Week 10: Diving into NLP while fighting through Kaggle

February 4, 2024

Week In Review

And... it's week 10! Phew, what a rollercoaster. It feels great to already be near a stage where we're starting beefier projects and learning state of the art models.

It's exactly this stage that I was looking forward to when beginning my journey. Although I'm far from where I want to be, I still feel as though I have the wings to soar the land of research, and be able to appreciate the breathtaking work being done.

Especially NLP, there's just something about this subject that truly gets me excited! Without further ado, check out this week's progress.

TLDR:

  • ISLR Chapter 6, and reviewed 4, 5, and 6
  • Completed the titanic kaggle competition
  • NLP lectures 2-6
  • Began VNDB xDeepFM project

Progress Timeline

January 29, 2024

  • 10 pages of ISLR on PCA, PCR, and PLS
  • Started on the titanic competition and performed some basic EDA and used XGBoost to create a baseline model on minimally processed data. Throughout the week, I'd like to iteratively improve on this baseline model to achieve > 0.8 accuracy.

January 30, 2024

  • 10 pages, finishing chapter 6
  • Read through a few top notebooks of titanic and gathered ideas on how to improve my model. Definitely realized the importance of hyperparameter tuning!

January 31, 2024

  • Reviewed half of ISLR chapter 4 on classification in order to prepare for completing the problemsets on Sunday.
  • Decided to resume the stanford NLP course and ramp up the pace from my old plan of 2 a week to 1 lecture per day. Just fitting in a lecture in the day, treating it like any other class.
  • Finished up lecture 2, which was where I left off quite a while ago actually. Feels refreshing to get back to the good ol' theory. Felt a little ambitious and also watched lecture 3 on backprop (all review).

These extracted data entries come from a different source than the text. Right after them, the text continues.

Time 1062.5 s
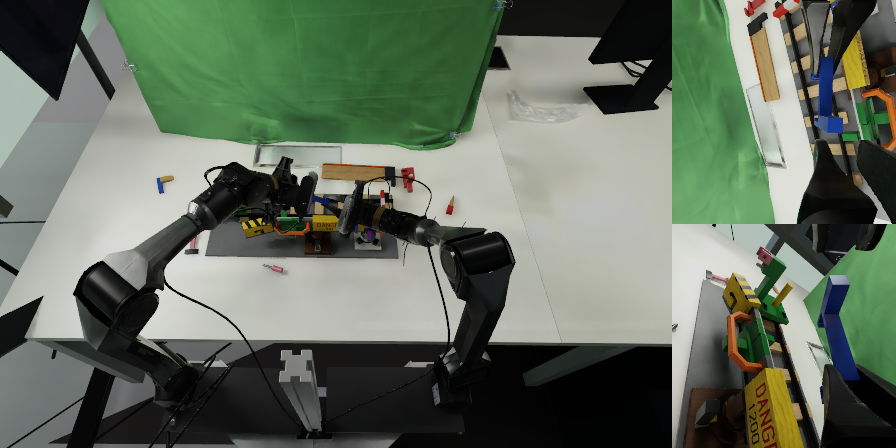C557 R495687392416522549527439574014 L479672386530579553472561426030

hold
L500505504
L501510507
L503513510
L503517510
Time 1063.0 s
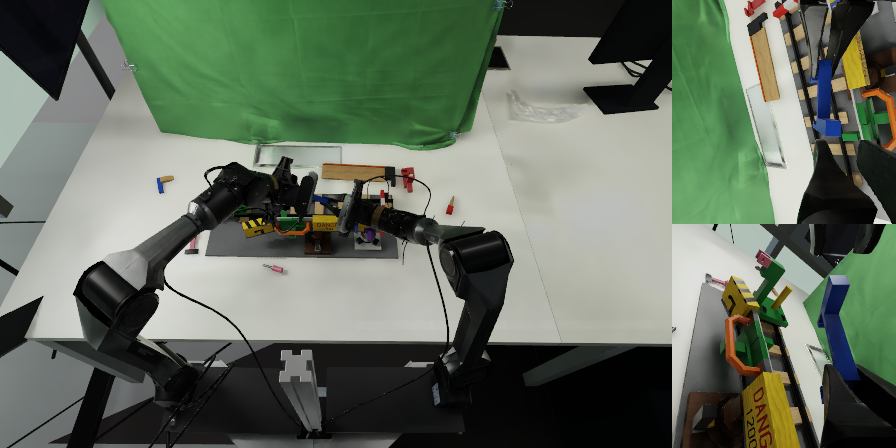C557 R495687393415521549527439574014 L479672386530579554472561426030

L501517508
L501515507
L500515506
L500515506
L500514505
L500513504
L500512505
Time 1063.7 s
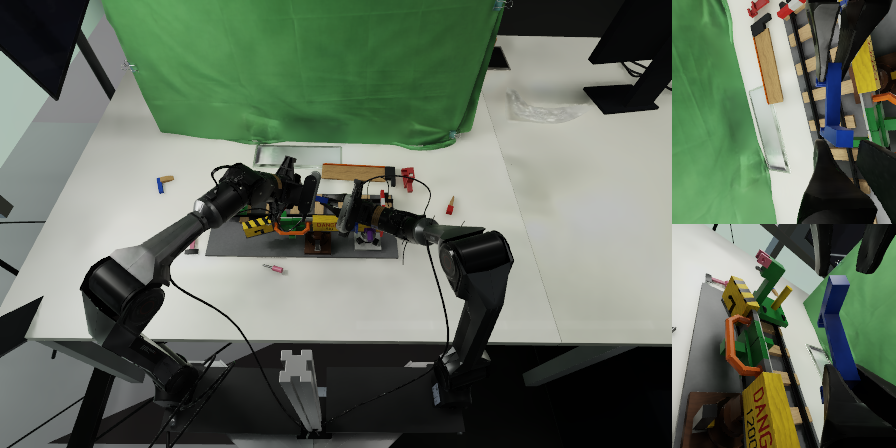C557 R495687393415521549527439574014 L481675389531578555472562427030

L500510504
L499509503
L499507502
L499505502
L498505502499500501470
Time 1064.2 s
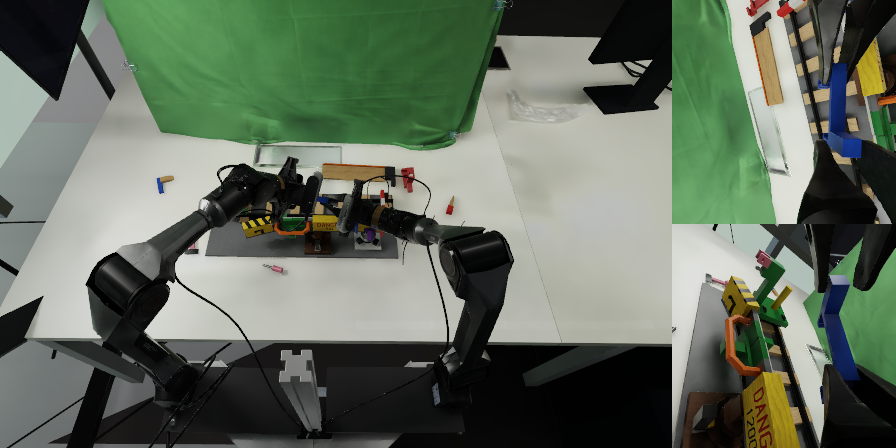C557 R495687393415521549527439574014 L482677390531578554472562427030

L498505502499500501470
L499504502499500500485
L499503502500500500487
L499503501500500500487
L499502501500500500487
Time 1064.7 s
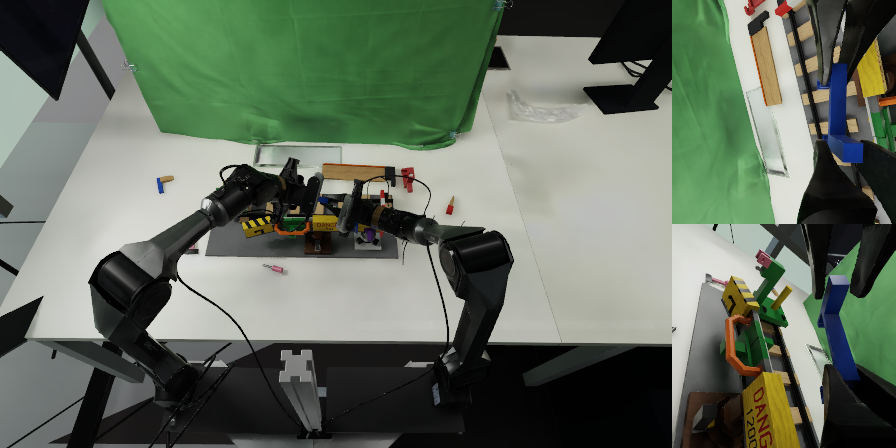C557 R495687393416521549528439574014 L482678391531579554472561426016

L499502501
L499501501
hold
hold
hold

Besides that, I actually attempted to revisit an ambitious ML project idea for suggesting vocabulary words to language learners. I felt slightly overwhelmed since compared to Kaggle, starting this new research project felt beyond my reach as of now. I feel like I have the tools now, but piecing them in a way that makes sense is something I still lack. In the end, I decided it would be best to get some more experience first in a structured way (i.e. reading research, smaller projects).

Feburary 1, 2024

  • Finished reviewing ISLR chapter 4 on LDA, QDA, Naive Bayes, and other generalized linear models.
  • Watched NLP lecture 4 on dependency parsing. Boy was it a great taste of a mix of classical and computational linguistics! I found it nice that he compared the old methods of Dynamic Programming and MST-based approaches with the newer neural approaches. Always good to see the evolution of NLP!
  • More feature engineering on Titanic.

February 2, 2024

  • Watched NLP lecture 5 on RNNs. Cool to see Manning introduce them with such a clear motivation and context behind it.
  • Applied PCA and more visualizations on titanic dataset. Also used KNN imputing and learned about the missing forest algorithm
  • Reviewed all of chapter 5 ISLR.

Today was very packed with exams coming up next week and trying to balance my commitment with CLOV. Nonetheless, you already know we're pulling it off!

February 3, 2024

  • Watched NLP lecture 6 on LSTMs. Words can't express how much I'm looking forward to learning about BERT and other transformer models!
  • Finished final touches on my Titanic notebook and I'm ready to present tommorow.
  • Reviewed half of chapter 6 ISLR. Will finish up the rest of the review during the clov session

Besides the usual, I've encountered a project idea that I'm extremely passionate about. I'm planning on implementing an advanced, deep learning recommendation system for vndb.net, the imdb equivalent for visual novels. With a combination of wrangling real world data dumps, reading SOTA research, and presenting results with web programming, it's going to be one hell of an exciting project! Being eager to start, I already started looking into an overview of neural recommendation systems, including NCF, Wide & Deep, DeepFM, and more.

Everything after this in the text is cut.